Relying on a wealth of film of the never-camera shy author himself interwoven with revealing commentary from wives and lovers, friends and enemies, Mantegna creates a warts and all portrait of a complex man, who at times managed to be a writer of genius, at times an egomaniacal reprobate.

For all his flaws, and there were many of them, Mailer, who passed away in 2007, had the kind of personality that could infatuate some, infuriate others. Those that loved him seemed to love him no matter what he might do; for those that hated him, he could do nothing worthwhile.
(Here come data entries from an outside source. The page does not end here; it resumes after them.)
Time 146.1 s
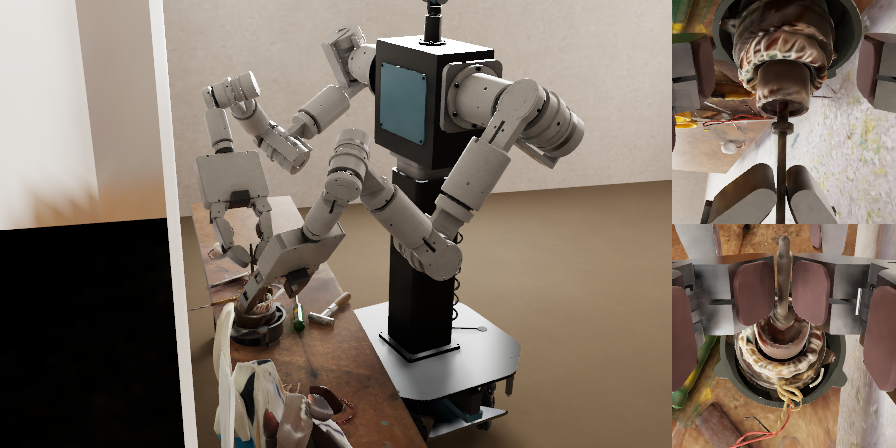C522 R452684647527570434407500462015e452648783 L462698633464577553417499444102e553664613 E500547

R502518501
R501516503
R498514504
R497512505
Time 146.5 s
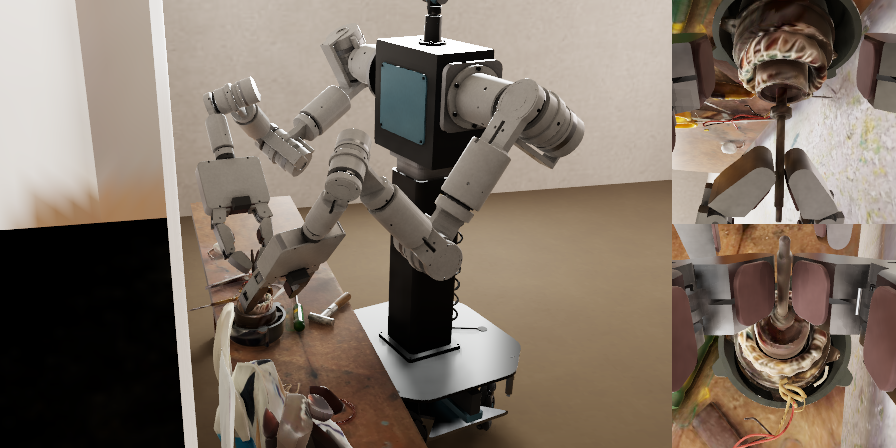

Mantegna begins with some information about Mailer's parents, his childhood, and even his early writing success with a prize winning short story while at Harvard, but the real focus of the film is the prominence that he achieved with his debut novel The Naked and the Dead, a book many people still consider his finest piece of work. This is a man who had six wives, nine children, and who knows how many mistresses. This is a man who managed to get a murderer freed from prison only to have him murder again; a man who stabbed his second wife and persuaded her not to press charges; a man who marched on Washington to end the Vietnam War, and can be seen in a movie doing his best to bite off Rip Torn's ear.
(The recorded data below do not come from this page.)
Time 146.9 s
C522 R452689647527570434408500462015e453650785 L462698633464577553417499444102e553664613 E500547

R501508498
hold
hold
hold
There is a good deal about Mailer's writing. "Why do I write?" He has said: "Why did I start to write? Because it was the only thing I was good at and I wanted to be more attractive to the girls." That's Mailer at his best, a little false modesty, a bit of a wink, and you know damn well he doesn't mean a word of it. The critical failure of the novels he wrote after the phenomenal success of his first book left him seriously depressed. He turned to journalism and non-fiction, and in effect invented his own new genre for his reportage—History as a Novel/The Novel as History: creative non-fiction. He wrote about people and he wrote about events. Eventually he returned to the novel, and once a again found acclaim. He won two Pulitzer Prizes and was still writing up to his death. He never took his craft casually.